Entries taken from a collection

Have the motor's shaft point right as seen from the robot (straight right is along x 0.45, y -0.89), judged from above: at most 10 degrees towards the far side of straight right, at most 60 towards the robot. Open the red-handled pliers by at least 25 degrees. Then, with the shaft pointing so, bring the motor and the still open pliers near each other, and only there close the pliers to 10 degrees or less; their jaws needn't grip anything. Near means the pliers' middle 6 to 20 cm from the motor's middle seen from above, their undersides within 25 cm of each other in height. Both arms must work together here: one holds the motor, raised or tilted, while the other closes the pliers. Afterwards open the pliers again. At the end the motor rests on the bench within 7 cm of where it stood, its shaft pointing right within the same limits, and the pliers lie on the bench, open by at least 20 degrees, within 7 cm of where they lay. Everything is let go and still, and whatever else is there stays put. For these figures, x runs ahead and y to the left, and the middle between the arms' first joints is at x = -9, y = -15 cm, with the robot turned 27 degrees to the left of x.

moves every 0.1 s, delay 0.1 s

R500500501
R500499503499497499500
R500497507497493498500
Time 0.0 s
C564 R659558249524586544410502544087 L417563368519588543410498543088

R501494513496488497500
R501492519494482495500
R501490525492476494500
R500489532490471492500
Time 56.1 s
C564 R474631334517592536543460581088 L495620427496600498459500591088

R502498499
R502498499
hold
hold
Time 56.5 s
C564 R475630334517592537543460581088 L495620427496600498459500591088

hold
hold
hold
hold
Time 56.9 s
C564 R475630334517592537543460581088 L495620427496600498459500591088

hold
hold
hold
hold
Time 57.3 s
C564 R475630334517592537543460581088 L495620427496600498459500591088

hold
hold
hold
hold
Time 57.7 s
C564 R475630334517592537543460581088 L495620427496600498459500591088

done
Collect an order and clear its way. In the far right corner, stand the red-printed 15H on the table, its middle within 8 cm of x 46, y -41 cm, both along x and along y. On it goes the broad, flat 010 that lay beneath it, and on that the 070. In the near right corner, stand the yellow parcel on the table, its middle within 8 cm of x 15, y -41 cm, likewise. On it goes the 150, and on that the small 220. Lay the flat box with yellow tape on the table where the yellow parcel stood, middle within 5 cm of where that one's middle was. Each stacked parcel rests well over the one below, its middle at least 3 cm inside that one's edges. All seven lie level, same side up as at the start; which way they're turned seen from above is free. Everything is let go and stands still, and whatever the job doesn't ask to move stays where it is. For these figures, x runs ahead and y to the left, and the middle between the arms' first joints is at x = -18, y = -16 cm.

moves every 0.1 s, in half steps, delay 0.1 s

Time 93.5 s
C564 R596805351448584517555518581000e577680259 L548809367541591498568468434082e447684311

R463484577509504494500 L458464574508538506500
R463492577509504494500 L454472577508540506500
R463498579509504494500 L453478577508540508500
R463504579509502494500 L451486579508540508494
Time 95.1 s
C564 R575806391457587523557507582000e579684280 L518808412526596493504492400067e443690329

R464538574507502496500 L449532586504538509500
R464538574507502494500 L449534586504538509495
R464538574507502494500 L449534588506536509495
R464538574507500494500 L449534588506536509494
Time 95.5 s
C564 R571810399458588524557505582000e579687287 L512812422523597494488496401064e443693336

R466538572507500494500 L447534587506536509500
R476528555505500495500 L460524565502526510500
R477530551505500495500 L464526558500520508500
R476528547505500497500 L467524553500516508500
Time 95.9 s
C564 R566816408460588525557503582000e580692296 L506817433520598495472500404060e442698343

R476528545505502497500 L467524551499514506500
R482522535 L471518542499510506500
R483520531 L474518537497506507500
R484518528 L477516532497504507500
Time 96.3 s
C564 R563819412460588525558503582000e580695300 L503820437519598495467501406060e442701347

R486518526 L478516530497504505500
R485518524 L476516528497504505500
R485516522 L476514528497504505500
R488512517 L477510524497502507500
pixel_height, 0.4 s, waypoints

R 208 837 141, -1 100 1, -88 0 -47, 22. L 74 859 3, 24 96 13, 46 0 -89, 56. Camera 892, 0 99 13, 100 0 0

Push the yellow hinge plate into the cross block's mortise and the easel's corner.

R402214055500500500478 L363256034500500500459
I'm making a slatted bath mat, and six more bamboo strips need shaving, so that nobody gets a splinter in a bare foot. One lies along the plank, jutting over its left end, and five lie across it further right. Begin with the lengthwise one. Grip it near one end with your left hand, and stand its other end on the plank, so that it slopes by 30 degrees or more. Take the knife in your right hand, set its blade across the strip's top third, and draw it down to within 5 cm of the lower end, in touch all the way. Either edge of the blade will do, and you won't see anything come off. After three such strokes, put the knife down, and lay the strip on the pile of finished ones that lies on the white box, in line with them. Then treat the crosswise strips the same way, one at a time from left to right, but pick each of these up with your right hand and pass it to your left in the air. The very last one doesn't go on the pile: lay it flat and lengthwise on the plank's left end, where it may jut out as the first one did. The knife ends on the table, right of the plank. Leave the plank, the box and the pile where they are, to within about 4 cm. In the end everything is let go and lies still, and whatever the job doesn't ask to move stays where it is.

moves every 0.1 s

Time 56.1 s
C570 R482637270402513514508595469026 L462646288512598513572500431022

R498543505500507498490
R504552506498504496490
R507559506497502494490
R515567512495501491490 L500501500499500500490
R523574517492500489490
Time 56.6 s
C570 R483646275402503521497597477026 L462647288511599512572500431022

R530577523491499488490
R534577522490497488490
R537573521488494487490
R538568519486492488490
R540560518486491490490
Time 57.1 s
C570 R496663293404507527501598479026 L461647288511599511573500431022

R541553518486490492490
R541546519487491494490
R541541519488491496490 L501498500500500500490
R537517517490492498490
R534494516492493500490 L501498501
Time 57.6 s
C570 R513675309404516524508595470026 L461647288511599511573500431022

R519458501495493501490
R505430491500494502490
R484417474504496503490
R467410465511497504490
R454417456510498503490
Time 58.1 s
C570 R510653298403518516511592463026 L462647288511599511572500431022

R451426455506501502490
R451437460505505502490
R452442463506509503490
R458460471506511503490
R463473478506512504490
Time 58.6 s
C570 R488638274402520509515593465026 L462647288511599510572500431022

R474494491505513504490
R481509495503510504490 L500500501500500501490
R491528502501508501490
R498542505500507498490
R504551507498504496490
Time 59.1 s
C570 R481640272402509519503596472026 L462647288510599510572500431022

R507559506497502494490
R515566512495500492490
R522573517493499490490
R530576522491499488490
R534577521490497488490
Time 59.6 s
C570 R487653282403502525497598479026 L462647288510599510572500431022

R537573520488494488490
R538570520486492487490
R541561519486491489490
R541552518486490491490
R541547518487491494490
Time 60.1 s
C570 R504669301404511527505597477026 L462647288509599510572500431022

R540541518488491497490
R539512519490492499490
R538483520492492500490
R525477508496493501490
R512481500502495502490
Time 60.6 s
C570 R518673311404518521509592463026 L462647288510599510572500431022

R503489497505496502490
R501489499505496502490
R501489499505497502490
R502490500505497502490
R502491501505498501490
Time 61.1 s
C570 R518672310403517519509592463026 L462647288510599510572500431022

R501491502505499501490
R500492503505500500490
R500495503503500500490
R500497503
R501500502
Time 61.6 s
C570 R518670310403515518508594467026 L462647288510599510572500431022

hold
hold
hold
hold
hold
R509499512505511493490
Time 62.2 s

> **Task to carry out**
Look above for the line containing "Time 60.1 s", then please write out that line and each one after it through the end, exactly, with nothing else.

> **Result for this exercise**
Time 60.1 s
C570 R504669301404511527505597477026 L462647288509599510572500431022

R540541518488491497490
R539512519490492499490
R538483520492492500490
R525477508496493501490
R512481500502495502490
Time 60.6 s
C570 R518673311404518521509592463026 L462647288510599510572500431022

R503489497505496502490
R501489499505496502490
R501489499505497502490
R502490500505497502490
R502491501505498501490
Time 61.1 s
C570 R518672310403517519509592463026 L462647288510599510572500431022

R501491502505499501490
R500492503505500500490
R500495503503500500490
R500497503
R501500502
Time 61.6 s
C570 R518670310403515518508594467026 L462647288510599510572500431022

hold
hold
hold
hold
hold
R509499512505511493490
Time 62.2 s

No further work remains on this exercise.